После ухода моего брата его комната пустовала. Иногда я заходила туда, смотрела на опустевшие полки, на которых некогда лежали книги вперемежку с одеждой. Если мать видела, как я стою в комнате, принадлежавшей Зигмунду, или сижу на его кровати, она ухмылялась и говорила, что Зигмунд был бы счастлив для начала иметь хотя бы такую маленькую комнатку для него и Марты.
С появлением Марты Бернайс исчез целый мир, исчезла моя близость с братом, исчез и наш мир фантазий, не успев обрести телесность, исчезла Венеция, в ней исчезли и он, и я. Иногда, вспоминая, как он здоровался со мной до появления Марты Бернайс — проводил кончиком указательного пальца сначала по моему лбу, затем по носу, по губам, — я поднимала указательный палец, словно показывала на небо, а потом скользила им по лбу, по носу, по губам.

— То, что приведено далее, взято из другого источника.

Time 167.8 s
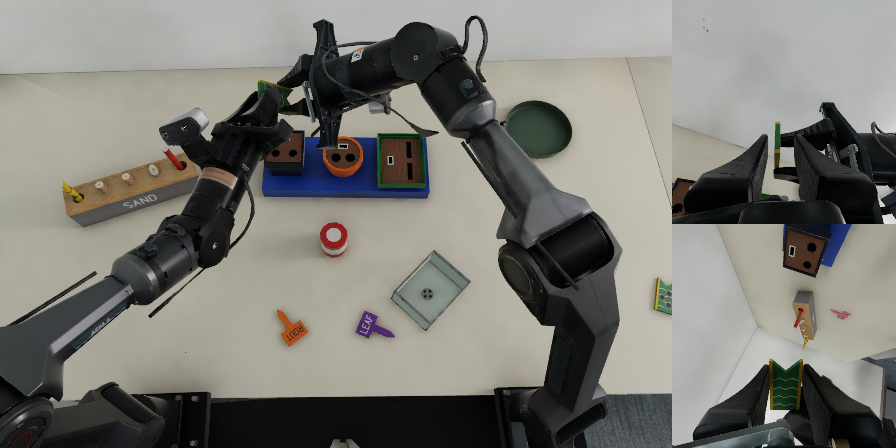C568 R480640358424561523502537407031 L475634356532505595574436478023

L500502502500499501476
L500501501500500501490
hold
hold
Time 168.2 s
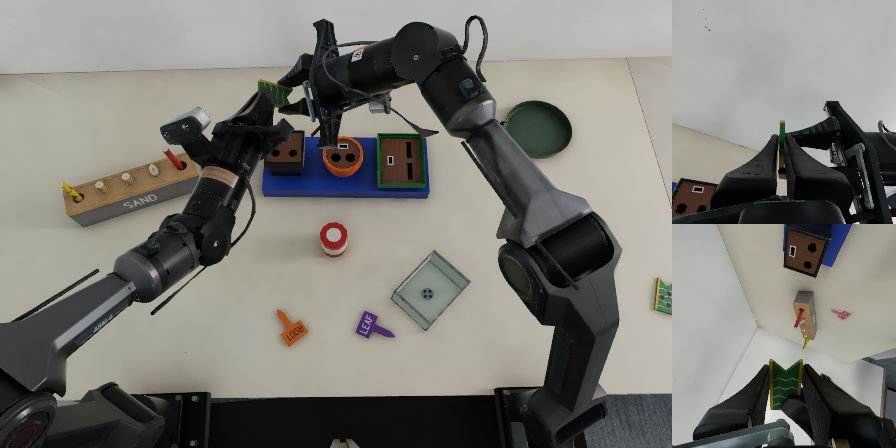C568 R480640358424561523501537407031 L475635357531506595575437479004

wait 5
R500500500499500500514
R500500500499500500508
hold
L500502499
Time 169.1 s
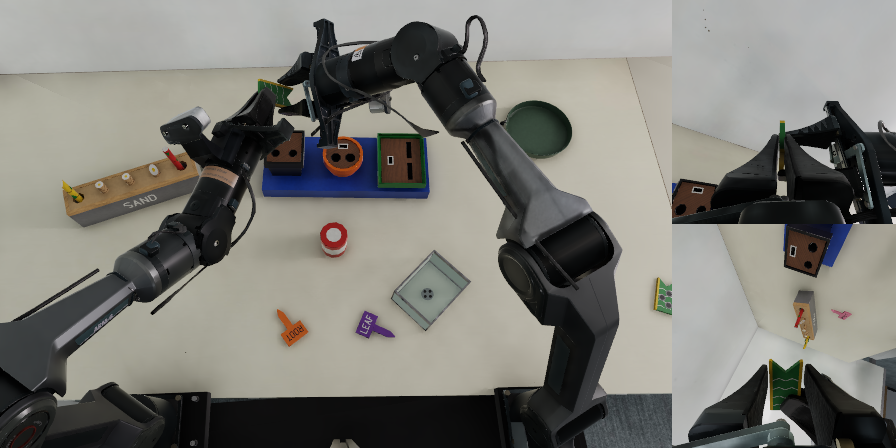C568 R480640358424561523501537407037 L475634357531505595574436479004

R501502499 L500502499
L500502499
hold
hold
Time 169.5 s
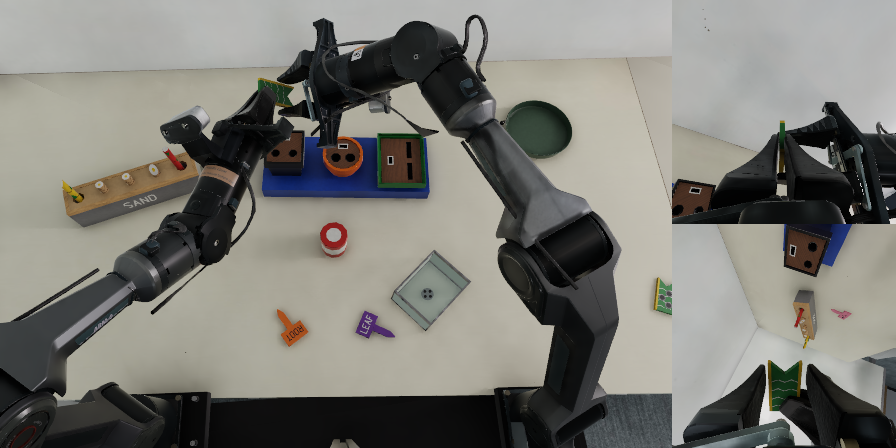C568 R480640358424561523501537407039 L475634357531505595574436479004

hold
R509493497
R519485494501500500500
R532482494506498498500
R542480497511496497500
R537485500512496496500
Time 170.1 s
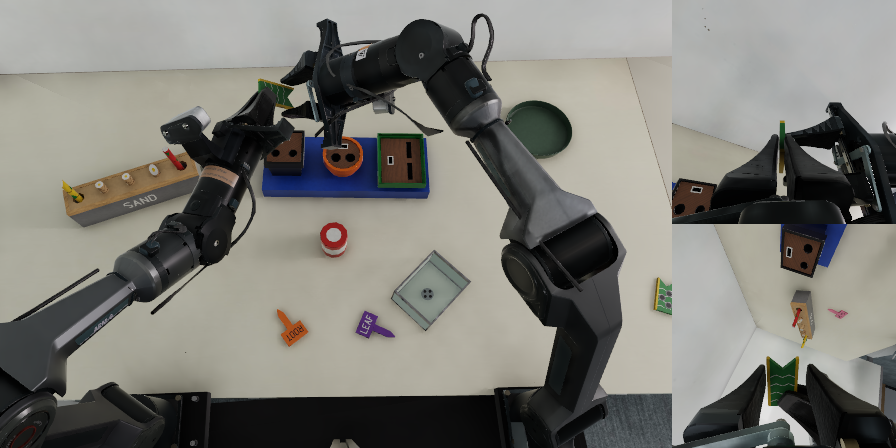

Ощущение отверженности, осознание того, что я никому, даже самой себе, не нужна — кроме отца, который был при смерти, — сделали меня необычайно ранимой. Я могла расплакаться без причины, когда мы с родителями ели или гуляли в Аугартене. Мать снова стала повторять те слова, которые не произносила уже давно: «Лучше бы я тебя не рожала». Она чувствовала мою уязвимость и топила в ней свою ненависть. Ненависть нельзя понять до конца, нельзя познать и ее источник, так же как, по словам Сары, нельзя определить счастье, его просто чувствуешь. И может быть, ненависть, как грех и счастье, существует только в глазах того, кто ее примечает, и того, кто чувствует ее наперекор себе, — а так, это всего лишь поступки, обычные поступки и ничего больше, обычные поступки, которые, однако, отравляют жизнь тому, на кого направлена ненависть.